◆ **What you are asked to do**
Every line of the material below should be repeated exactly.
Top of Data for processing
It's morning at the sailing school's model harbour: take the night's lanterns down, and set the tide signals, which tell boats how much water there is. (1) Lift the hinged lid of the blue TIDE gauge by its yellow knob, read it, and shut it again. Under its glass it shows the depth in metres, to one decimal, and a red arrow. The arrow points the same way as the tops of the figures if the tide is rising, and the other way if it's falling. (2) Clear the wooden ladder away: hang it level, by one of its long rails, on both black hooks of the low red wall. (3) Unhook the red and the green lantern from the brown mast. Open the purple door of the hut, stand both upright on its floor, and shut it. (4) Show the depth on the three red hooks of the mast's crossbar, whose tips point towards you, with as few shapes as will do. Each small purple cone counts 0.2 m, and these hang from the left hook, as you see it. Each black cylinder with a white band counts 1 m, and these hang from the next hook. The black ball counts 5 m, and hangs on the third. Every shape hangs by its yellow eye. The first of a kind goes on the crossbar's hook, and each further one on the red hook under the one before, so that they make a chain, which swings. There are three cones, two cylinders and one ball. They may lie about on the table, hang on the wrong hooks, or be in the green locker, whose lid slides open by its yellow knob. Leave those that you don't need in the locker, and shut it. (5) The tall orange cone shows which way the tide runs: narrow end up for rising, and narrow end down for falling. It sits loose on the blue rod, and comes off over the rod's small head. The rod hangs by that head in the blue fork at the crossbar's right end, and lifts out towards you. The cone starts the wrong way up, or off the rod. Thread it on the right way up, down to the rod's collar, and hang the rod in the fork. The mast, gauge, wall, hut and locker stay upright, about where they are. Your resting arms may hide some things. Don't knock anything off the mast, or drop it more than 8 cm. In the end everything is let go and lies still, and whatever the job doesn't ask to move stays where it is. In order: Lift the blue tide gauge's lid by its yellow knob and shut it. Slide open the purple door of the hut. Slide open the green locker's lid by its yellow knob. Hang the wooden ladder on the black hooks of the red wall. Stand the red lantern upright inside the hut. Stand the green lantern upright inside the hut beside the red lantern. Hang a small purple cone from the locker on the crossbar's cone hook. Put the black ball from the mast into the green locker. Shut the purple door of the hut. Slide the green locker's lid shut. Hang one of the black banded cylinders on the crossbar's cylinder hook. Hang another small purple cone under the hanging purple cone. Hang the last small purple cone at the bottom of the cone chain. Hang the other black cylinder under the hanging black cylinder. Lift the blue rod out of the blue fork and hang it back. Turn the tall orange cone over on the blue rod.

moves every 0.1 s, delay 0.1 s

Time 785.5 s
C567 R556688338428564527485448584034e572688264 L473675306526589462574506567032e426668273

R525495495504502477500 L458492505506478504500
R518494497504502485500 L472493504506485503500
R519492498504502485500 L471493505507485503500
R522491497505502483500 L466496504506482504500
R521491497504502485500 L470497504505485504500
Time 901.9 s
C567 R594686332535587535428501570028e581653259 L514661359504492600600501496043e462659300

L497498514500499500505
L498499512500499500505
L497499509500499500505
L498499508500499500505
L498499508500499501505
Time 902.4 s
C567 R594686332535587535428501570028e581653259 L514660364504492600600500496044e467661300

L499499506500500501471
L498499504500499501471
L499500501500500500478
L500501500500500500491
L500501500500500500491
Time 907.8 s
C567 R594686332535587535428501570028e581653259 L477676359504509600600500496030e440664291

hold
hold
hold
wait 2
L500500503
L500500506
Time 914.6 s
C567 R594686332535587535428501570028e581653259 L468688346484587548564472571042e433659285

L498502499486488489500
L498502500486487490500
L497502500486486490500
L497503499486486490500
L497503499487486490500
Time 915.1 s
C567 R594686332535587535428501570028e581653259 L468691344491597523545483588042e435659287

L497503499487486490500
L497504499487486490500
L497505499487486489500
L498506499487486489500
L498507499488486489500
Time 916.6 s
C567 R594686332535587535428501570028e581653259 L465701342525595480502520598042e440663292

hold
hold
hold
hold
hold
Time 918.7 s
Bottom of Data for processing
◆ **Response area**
It's morning at the sailing school's model harbour: take the night's lanterns down, and set the tide signals, which tell boats how much water there is. (1) Lift the hinged lid of the blue TIDE gauge by its yellow knob, read it, and shut it again. Under its glass it shows the depth in metres, to one decimal, and a red arrow. The arrow points the same way as the tops of the figures if the tide is rising, and the other way if it's falling. (2) Clear the wooden ladder away: hang it level, by one of its long rails, on both black hooks of the low red wall. (3) Unhook the red and the green lantern from the brown mast. Open the purple door of the hut, stand both upright on its floor, and shut it. (4) Show the depth on the three red hooks of the mast's crossbar, whose tips point towards you, with as few shapes as will do. Each small purple cone counts 0.2 m, and these hang from the left hook, as you see it. Each black cylinder with a white band counts 1 m, and these hang from the next hook. The black ball counts 5 m, and hangs on the third. Every shape hangs by its yellow eye. The first of a kind goes on the crossbar's hook, and each further one on the red hook under the one before, so that they make a chain, which swings. There are three cones, two cylinders and one ball. They may lie about on the table, hang on the wrong hooks, or be in the green locker, whose lid slides open by its yellow knob. Leave those that you don't need in the locker, and shut it. (5) The tall orange cone shows which way the tide runs: narrow end up for rising, and narrow end down for falling. It sits loose on the blue rod, and comes off over the rod's small head. The rod hangs by that head in the blue fork at the crossbar's right end, and lifts out towards you. The cone starts the wrong way up, or off the rod. Thread it on the right way up, down to the rod's collar, and hang the rod in the fork. The mast, gauge, wall, hut and locker stay upright, about where they are. Your resting arms may hide some things. Don't knock anything off the mast, or drop it more than 8 cm. In the end everything is let go and lies still, and whatever the job doesn't ask to move stays where it is. In order: Lift the blue tide gauge's lid by its yellow knob and shut it. Slide open the purple door of the hut. Slide open the green locker's lid by its yellow knob. Hang the wooden ladder on the black hooks of the red wall. Stand the red lantern upright inside the hut. Stand the green lantern upright inside the hut beside the red lantern. Hang a small purple cone from the locker on the crossbar's cone hook. Put the black ball from the mast into the green locker. Shut the purple door of the hut. Slide the green locker's lid shut. Hang one of the black banded cylinders on the crossbar's cylinder hook. Hang another small purple cone under the hanging purple cone. Hang the last small purple cone at the bottom of the cone chain. Hang the other black cylinder under the hanging black cylinder. Lift the blue rod out of the blue fork and hang it back. Turn the tall orange cone over on the blue rod.

moves every 0.1 s, delay 0.1 s

Time 785.5 s
C567 R556688338428564527485448584034e572688264 L473675306526589462574506567032e426668273

R525495495504502477500 L458492505506478504500
R518494497504502485500 L472493504506485503500
R519492498504502485500 L471493505507485503500
R522491497505502483500 L466496504506482504500
R521491497504502485500 L470497504505485504500
Time 901.9 s
C567 R594686332535587535428501570028e581653259 L514661359504492600600501496043e462659300

L497498514500499500505
L498499512500499500505
L497499509500499500505
L498499508500499500505
L498499508500499501505
Time 902.4 s
C567 R594686332535587535428501570028e581653259 L514660364504492600600500496044e467661300

L499499506500500501471
L498499504500499501471
L499500501500500500478
L500501500500500500491
L500501500500500500491
Time 907.8 s
C567 R594686332535587535428501570028e581653259 L477676359504509600600500496030e440664291

hold
hold
hold
wait 2
L500500503
L500500506
Time 914.6 s
C567 R594686332535587535428501570028e581653259 L468688346484587548564472571042e433659285

L498502499486488489500
L498502500486487490500
L497502500486486490500
L497503499486486490500
L497503499487486490500
Time 915.1 s
C567 R594686332535587535428501570028e581653259 L468691344491597523545483588042e435659287

L497503499487486490500
L497504499487486490500
L497505499487486489500
L498506499487486489500
L498507499488486489500
Time 916.6 s
C567 R594686332535587535428501570028e581653259 L465701342525595480502520598042e440663292

hold
hold
hold
hold
hold
Time 918.7 s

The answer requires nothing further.